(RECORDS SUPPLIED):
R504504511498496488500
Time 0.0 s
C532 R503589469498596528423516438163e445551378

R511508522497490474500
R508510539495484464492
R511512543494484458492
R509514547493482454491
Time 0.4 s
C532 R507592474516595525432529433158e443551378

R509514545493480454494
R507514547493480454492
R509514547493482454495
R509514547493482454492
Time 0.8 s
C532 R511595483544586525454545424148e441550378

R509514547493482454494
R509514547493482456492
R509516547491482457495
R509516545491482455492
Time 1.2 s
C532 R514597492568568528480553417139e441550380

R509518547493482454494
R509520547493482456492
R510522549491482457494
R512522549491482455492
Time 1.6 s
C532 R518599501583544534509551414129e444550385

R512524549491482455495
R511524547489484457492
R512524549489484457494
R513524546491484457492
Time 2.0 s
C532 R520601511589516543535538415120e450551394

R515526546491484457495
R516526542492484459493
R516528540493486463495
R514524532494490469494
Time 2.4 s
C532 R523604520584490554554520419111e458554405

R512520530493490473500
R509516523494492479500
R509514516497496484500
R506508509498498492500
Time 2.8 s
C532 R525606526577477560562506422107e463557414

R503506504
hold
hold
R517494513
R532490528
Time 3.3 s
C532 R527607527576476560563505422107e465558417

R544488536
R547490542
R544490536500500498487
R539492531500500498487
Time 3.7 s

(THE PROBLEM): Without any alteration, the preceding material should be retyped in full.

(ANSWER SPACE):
R504504511498496488500
Time 0.0 s
C532 R503589469498596528423516438163e445551378

R511508522497490474500
R508510539495484464492
R511512543494484458492
R509514547493482454491
Time 0.4 s
C532 R507592474516595525432529433158e443551378

R509514545493480454494
R507514547493480454492
R509514547493482454495
R509514547493482454492
Time 0.8 s
C532 R511595483544586525454545424148e441550378

R509514547493482454494
R509514547493482456492
R509516547491482457495
R509516545491482455492
Time 1.2 s
C532 R514597492568568528480553417139e441550380

R509518547493482454494
R509520547493482456492
R510522549491482457494
R512522549491482455492
Time 1.6 s
C532 R518599501583544534509551414129e444550385

R512524549491482455495
R511524547489484457492
R512524549489484457494
R513524546491484457492
Time 2.0 s
C532 R520601511589516543535538415120e450551394

R515526546491484457495
R516526542492484459493
R516528540493486463495
R514524532494490469494
Time 2.4 s
C532 R523604520584490554554520419111e458554405

R512520530493490473500
R509516523494492479500
R509514516497496484500
R506508509498498492500
Time 2.8 s
C532 R525606526577477560562506422107e463557414

R503506504
hold
hold
R517494513
R532490528
Time 3.3 s
C532 R527607527576476560563505422107e465558417

R544488536
R547490542
R544490536500500498487
R539492531500500498487
Time 3.7 s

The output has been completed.